Özbaş Nilgün
Yozgat Bozok University Akdağmadeni Health College Nursing Department, Akdağmadeni Health College Nursing Department, Surgical Diseases Nursing, Yozgat, Türkiye.
Pain Manag Nurs. 2025 Aug;26(4):449-455. doi: 10.1016/j.pmn.2025.03.009. Epub 2025 Apr 29.
This study aimed to determine the relationship between surgical nurses' empathy skills and their knowledge of and attitudes to pain.
A quantitative, correlational research study design, one of the quantitative methods, was employed.

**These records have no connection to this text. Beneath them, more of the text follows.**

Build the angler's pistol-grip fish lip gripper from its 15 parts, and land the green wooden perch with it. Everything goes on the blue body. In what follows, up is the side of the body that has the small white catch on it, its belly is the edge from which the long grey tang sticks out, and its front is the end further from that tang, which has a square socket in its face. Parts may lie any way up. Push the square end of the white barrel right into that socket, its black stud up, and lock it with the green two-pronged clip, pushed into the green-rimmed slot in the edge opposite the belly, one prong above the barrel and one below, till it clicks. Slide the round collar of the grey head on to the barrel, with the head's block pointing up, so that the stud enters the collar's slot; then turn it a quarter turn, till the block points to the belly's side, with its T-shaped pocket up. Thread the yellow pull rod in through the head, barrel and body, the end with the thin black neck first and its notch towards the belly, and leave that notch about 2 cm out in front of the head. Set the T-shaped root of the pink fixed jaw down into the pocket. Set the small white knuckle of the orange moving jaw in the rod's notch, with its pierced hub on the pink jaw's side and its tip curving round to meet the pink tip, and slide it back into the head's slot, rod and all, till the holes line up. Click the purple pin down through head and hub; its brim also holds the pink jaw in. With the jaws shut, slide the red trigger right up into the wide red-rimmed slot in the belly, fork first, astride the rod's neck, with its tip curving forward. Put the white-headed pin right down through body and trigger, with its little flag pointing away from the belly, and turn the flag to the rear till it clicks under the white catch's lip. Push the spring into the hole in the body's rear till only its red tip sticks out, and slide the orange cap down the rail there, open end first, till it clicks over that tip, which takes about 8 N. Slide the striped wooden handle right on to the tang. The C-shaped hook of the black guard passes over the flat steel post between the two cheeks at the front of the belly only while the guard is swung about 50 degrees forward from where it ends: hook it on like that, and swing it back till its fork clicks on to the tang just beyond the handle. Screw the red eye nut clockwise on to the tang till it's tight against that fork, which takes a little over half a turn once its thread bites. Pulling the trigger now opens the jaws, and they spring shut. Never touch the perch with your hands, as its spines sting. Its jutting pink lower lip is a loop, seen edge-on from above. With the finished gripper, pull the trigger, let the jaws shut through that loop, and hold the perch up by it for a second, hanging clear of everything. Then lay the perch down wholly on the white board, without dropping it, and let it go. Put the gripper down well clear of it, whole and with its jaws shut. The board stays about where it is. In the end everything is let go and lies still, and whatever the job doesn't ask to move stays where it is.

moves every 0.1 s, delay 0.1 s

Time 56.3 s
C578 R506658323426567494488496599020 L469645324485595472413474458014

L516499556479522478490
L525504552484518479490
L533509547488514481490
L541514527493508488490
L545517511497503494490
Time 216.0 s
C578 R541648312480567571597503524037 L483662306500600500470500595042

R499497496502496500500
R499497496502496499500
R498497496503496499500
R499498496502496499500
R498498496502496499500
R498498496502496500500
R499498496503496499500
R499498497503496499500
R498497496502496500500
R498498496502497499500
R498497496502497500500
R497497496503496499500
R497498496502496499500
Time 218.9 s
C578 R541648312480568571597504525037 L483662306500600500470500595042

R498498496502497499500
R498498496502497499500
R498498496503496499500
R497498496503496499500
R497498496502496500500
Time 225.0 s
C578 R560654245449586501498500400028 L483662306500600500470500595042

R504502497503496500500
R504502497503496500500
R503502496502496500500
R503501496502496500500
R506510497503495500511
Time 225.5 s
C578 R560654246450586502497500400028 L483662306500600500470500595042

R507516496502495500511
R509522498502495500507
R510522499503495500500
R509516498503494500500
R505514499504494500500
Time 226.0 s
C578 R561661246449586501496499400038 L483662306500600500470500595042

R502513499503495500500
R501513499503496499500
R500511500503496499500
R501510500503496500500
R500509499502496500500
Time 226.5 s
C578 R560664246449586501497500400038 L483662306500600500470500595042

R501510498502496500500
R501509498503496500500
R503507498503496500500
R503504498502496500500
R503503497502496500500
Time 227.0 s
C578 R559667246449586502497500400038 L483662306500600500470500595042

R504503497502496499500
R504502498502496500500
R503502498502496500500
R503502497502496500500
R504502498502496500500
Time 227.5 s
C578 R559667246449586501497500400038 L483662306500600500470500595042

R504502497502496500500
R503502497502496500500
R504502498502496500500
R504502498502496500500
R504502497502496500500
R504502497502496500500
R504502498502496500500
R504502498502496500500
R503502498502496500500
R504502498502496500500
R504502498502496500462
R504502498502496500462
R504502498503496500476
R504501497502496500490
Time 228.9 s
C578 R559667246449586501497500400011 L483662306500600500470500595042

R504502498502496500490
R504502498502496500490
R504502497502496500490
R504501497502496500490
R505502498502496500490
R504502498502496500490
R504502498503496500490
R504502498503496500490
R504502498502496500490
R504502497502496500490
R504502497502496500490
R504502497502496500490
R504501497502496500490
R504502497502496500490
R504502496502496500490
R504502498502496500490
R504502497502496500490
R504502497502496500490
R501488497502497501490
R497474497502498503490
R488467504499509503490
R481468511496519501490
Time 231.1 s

The study was conducted between March and August 2024 in the surgical units (surgical clinics, operating rooms, and intensive care units) of a research and practice hospital and a city hospital with 242 nurses in the central county of a province in Türkiye. Data were collected using a Nurse Information Form, the Pain Knowledge and Attitudes Survey, and the Basic Empathy Scale.
The mean scores were 16.38 ± 4.65 (40.01%) for pain knowledge and attitudes, 29.25 ± 6.48 for cognitive empathy, and 32.66 ± 5.78 for emotional empathy. Positive correlations were found between pain knowledge and attitudes scores and cognitive (r = 0.156) and emotional empathy scores (r = 0.271), (P < .05). Negative correlations existed between age, work experience, and empathy scores (P < .001). Age and work experience had a negative correlations with empathy scores (P < .001). Empathy levels varied significantly by education, prior pain and empathy knowledge, surgery, and acute pain experience (P < .05). Regression analysis indicated that pain knowledge and attitude scores explained 56.8% of the variance in cognitive empathy and 59.5% in emotional empathy (P < .01).
Study results indicated that nurses' pain knowledge and attitudes were inadequate and that there was a positive relationship between pain knowledge and attitudes scores and empathy levels. In this context, in-service training programs should be revised to include pain management and empathy in detail. Effective multimodal education strategies like case studies and simulations are recommended to enhance knowledge and skills in pain management and empathy.
本研究旨在确定外科护士的共情能力与其疼痛知识及态度之间的关系。
采用定量、相关性研究设计,这是定量研究方法之一。
2024年3月至8月,在土耳其某省中心县的一家研究与实践医院及一家城市医院的外科科室(外科门诊、手术室和重症监护室)对242名护士进行了研究。使用护士信息表、疼痛知识与态度调查问卷以及基本共情量表收集数据。
疼痛知识与态度的平均得分为16.38±4.65(40.01%),认知共情得分为29.25±6.48,情感共情得分为32.66±5.78。疼痛知识与态度得分与认知共情(r = 0.156)和情感共情得分(r = 0.271)之间存在正相关(P < 0.05)。年龄、工作经验与共情得分之间存在负相关(P < 0.001)。年龄和工作经验与共情得分呈负相关(P < 0.)。共情水平因教育程度、先前的疼痛和共情知识、手术及急性疼痛经历而有显著差异(P < 0.05)。回归分析表明,疼痛知识与态度得分解释了认知共情中56.8%的变异和情感共情中59.5%的变异(P < 0.01)。
研究结果表明护士的疼痛知识和态度不足,且疼痛知识与态度得分和共情水平之间存在正相关。在此背景下,应修订在职培训计划,详细纳入疼痛管理和共情内容。建议采用案例研究和模拟等有效的多模式教育策略,以提高疼痛管理和共情方面的知识与技能。